What Does This Script Do?

  1. Logging Setup:

    • Logs messages to both a log file (process.log) and the console.
    • Supports different log levels: info, warning, error, and debug.
  2. Data Processing:

    • Reads all CSV files from a specified input directory.
    • Extracts unique first_name and last_name combinations from each file.
    • Tracks the source file for each unique combination.
  3. Error Handling:

    • Skips files that don’t have the required columns (first_name and last_name).
    • Logs errors if any issues occur during file processing.
  4. Output:

    • Saves the combined unique data to a new CSV file in a specified output directory.

Code

import pandas as pd
import glob
import os
import logging

# -------------------------
# Logging Setup
# -------------------------

# Define log directory and file
log_dir = r"C:\Users\YourUsername\Documents\output\logs"
os.makedirs(log_dir, exist_ok=True)
log_file = os.path.join(log_dir, "process.log")

# Configure logger
logger = logging.getLogger("DataProcessLogger")
logger.setLevel(logging.INFO)

# File handler for logging to a file
file_handler = logging.FileHandler(log_file)
file_handler.setLevel(logging.INFO)
file_formatter = logging.Formatter('%(asctime)s - %(levelname)s - %(message)s')
file_handler.setFormatter(file_formatter)
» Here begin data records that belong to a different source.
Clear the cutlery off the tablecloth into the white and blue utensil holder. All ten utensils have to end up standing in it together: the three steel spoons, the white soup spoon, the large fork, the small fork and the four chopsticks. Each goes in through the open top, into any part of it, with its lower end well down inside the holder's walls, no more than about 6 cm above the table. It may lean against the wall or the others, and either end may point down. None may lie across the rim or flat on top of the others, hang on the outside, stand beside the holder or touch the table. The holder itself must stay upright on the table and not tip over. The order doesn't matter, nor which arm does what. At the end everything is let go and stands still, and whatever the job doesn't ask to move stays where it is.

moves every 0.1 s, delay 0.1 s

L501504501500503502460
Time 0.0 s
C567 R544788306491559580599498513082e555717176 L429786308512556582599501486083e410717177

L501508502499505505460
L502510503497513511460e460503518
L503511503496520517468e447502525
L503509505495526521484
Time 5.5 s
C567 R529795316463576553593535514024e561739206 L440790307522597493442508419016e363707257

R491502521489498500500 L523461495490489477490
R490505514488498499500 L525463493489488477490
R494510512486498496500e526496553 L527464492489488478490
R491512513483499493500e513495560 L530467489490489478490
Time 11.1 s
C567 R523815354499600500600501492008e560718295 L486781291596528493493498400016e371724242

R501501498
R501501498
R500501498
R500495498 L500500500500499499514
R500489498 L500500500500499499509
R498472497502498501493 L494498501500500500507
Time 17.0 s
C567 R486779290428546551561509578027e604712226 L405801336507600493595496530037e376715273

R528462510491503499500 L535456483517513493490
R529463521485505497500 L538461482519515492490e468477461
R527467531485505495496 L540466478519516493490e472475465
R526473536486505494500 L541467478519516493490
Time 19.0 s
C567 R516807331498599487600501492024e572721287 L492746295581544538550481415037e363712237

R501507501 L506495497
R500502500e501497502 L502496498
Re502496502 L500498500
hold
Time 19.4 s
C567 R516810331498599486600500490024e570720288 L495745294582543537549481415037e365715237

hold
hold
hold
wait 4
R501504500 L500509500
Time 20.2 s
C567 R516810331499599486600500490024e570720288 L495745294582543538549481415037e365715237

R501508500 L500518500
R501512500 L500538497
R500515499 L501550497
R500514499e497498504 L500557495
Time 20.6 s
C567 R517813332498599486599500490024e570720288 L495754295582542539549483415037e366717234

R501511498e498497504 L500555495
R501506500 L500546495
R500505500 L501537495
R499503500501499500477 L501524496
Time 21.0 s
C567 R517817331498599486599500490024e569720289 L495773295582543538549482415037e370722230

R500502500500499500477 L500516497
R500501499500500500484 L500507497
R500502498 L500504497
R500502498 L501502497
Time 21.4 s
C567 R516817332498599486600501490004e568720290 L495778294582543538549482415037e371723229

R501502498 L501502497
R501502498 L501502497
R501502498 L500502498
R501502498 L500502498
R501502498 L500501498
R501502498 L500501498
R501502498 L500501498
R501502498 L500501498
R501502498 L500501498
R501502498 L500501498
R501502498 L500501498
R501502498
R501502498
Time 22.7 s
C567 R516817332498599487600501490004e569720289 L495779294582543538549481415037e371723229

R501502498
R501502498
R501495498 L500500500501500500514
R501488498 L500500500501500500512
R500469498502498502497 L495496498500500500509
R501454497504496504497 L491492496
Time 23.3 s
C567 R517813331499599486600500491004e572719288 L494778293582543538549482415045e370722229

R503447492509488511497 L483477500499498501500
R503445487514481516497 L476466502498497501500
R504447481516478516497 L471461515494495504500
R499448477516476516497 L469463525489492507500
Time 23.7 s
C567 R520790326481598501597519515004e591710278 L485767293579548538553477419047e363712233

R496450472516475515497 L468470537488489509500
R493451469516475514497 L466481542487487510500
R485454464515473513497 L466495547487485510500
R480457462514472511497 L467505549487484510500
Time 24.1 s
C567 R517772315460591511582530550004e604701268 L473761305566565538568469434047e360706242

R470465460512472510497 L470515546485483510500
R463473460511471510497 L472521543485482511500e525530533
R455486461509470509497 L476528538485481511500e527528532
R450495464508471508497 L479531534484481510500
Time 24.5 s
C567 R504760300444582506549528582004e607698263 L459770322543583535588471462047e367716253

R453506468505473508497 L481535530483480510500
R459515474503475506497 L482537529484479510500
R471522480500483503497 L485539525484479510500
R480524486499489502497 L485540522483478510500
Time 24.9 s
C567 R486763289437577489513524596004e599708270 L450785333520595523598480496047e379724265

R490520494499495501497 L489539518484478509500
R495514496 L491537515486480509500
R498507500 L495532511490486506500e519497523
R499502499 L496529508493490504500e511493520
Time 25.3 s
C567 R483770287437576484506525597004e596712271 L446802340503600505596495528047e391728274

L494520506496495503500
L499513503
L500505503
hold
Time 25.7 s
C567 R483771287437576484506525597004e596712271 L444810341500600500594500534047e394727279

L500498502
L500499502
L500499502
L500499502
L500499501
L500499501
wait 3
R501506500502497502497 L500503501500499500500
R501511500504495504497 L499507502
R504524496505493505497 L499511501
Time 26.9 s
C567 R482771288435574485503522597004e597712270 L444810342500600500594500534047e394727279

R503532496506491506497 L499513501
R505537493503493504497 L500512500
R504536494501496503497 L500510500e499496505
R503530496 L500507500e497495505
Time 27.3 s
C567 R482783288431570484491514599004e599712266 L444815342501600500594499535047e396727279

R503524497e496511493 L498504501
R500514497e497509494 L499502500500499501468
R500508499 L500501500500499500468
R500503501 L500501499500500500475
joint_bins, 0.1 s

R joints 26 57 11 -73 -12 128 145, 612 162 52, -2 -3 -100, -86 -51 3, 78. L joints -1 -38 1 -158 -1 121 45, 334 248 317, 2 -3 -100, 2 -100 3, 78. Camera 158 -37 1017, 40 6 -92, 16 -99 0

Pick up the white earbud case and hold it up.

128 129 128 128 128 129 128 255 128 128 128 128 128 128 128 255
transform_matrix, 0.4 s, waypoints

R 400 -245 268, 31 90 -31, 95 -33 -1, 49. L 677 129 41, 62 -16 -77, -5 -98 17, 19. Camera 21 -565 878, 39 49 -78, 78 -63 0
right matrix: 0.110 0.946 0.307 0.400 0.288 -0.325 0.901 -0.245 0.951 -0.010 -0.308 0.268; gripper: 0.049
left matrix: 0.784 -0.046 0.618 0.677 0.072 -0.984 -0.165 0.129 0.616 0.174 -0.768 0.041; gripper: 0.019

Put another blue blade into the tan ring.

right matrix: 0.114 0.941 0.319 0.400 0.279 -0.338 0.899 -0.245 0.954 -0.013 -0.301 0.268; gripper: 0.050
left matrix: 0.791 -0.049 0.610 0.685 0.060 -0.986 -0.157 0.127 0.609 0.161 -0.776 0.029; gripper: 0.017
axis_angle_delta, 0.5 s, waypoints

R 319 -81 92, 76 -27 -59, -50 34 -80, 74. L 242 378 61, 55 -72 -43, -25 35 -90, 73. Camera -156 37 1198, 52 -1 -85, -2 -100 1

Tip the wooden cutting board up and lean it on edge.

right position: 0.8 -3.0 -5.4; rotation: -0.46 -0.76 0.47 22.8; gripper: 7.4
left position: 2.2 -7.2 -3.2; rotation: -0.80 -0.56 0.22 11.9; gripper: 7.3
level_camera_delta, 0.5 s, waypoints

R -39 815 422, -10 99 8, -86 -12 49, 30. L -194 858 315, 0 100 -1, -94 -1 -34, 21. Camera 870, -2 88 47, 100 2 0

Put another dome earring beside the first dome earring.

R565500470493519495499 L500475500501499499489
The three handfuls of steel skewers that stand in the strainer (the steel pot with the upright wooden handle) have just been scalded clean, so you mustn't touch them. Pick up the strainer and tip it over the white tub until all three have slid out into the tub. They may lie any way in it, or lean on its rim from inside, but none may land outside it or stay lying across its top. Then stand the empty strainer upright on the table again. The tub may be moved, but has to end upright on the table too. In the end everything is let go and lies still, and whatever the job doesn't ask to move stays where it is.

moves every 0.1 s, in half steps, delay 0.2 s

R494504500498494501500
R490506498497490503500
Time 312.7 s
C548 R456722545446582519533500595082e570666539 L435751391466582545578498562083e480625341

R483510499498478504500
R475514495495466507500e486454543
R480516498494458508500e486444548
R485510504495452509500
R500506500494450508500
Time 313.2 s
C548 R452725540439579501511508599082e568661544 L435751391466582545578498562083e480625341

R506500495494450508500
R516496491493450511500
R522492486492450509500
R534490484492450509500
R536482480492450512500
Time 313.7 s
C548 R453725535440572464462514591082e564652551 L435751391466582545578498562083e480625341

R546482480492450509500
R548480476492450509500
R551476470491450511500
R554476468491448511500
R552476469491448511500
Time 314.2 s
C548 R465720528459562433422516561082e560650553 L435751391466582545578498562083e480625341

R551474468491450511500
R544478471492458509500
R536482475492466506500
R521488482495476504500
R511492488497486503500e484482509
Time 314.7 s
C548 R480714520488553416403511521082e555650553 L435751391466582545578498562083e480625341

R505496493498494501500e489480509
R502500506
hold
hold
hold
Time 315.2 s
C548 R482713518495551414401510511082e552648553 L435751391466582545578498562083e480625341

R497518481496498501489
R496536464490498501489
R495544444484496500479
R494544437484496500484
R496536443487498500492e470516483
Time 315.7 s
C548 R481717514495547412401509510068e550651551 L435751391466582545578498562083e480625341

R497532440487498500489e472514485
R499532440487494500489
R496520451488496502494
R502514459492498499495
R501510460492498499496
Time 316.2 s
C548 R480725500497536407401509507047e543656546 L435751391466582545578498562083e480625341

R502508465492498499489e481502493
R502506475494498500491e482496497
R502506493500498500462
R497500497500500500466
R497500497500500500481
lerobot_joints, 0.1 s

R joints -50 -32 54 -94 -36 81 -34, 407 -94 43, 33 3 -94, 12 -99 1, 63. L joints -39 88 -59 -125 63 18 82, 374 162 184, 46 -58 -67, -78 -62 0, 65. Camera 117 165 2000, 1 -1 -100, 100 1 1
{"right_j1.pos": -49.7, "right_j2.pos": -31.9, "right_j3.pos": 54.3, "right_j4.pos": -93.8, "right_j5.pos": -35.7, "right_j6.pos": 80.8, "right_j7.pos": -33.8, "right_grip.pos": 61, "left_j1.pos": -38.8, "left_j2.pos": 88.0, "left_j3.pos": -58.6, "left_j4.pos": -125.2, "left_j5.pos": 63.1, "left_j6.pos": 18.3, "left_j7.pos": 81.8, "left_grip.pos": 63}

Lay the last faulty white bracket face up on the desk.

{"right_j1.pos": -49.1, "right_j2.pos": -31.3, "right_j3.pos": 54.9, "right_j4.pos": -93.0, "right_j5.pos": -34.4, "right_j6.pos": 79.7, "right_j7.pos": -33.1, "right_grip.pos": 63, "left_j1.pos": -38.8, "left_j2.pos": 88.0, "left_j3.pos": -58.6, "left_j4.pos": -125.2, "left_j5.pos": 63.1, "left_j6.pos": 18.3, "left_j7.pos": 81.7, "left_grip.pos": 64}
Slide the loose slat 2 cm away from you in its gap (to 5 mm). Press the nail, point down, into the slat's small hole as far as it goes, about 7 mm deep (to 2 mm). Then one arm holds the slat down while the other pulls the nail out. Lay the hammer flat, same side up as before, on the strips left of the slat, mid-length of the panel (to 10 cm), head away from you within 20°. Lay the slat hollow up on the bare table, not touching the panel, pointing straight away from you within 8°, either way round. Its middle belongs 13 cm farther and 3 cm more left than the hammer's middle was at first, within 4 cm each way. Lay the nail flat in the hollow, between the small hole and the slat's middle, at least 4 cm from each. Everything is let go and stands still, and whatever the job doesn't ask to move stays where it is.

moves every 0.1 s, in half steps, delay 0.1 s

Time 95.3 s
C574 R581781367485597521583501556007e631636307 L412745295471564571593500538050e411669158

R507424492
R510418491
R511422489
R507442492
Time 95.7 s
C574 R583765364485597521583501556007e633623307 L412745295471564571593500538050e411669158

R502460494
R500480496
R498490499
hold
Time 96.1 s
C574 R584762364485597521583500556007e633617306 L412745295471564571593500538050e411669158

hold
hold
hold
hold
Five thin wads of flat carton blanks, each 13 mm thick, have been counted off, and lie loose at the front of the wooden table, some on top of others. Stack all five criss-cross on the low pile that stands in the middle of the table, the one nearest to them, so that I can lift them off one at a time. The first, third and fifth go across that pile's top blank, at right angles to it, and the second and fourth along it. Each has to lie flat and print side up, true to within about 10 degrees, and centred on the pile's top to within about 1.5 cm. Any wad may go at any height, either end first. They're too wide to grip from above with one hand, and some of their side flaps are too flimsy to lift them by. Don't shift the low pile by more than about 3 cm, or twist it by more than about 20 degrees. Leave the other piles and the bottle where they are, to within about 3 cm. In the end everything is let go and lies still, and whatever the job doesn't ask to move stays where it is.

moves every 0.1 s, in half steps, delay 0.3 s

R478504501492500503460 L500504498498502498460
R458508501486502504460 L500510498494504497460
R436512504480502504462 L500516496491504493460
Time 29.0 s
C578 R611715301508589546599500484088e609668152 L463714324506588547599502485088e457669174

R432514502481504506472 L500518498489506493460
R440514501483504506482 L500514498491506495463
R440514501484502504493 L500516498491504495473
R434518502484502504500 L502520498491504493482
# Stream handler for logging to stdout
stream_handler = logging.StreamHandler()
stream_handler.setLevel(logging.INFO)
stream_formatter = logging.Formatter('%(message)s')
stream_handler.setFormatter(stream_formatter)

# Add handlers to the logger
logger.addHandler(file_handler)
logger.addHandler(stream_handler)

def log_message(message, level="info"):
    """
    Log a message.

    level options: "info", "warning", "error", "debug".
    Messages are sent to both stdout and the log file.
    """
    level = level.lower()
    if level == "info":
        logger.info(message)
    elif level == "warning":
        logger.warning(message)
    elif level == "error":
        logger.error(message)
    else:
        logger.debug(message)

# -------------------------
# Data Output Helper Function
# -------------------------

def save_data(data, filename, output_dir):
    """
    Save a DataFrame to a CSV file in a specified output directory.
    Logs a message indicating where the data was saved.
    """
    os.makedirs(output_dir, exist_ok=True)
    output_file = os.path.join(output_dir, filename)
    data.to_csv(output_file, index=False)
    log_message(f"Data saved to {output_file}", level="info")

# -------------------------
# Load All CSV Files into a Dictionary
# -------------------------

# Define the input directory for CSV files
input_dir = r"C:\Users\YourUsername\Documents\data\\"
csv_files = glob.glob(input_dir + "*.csv")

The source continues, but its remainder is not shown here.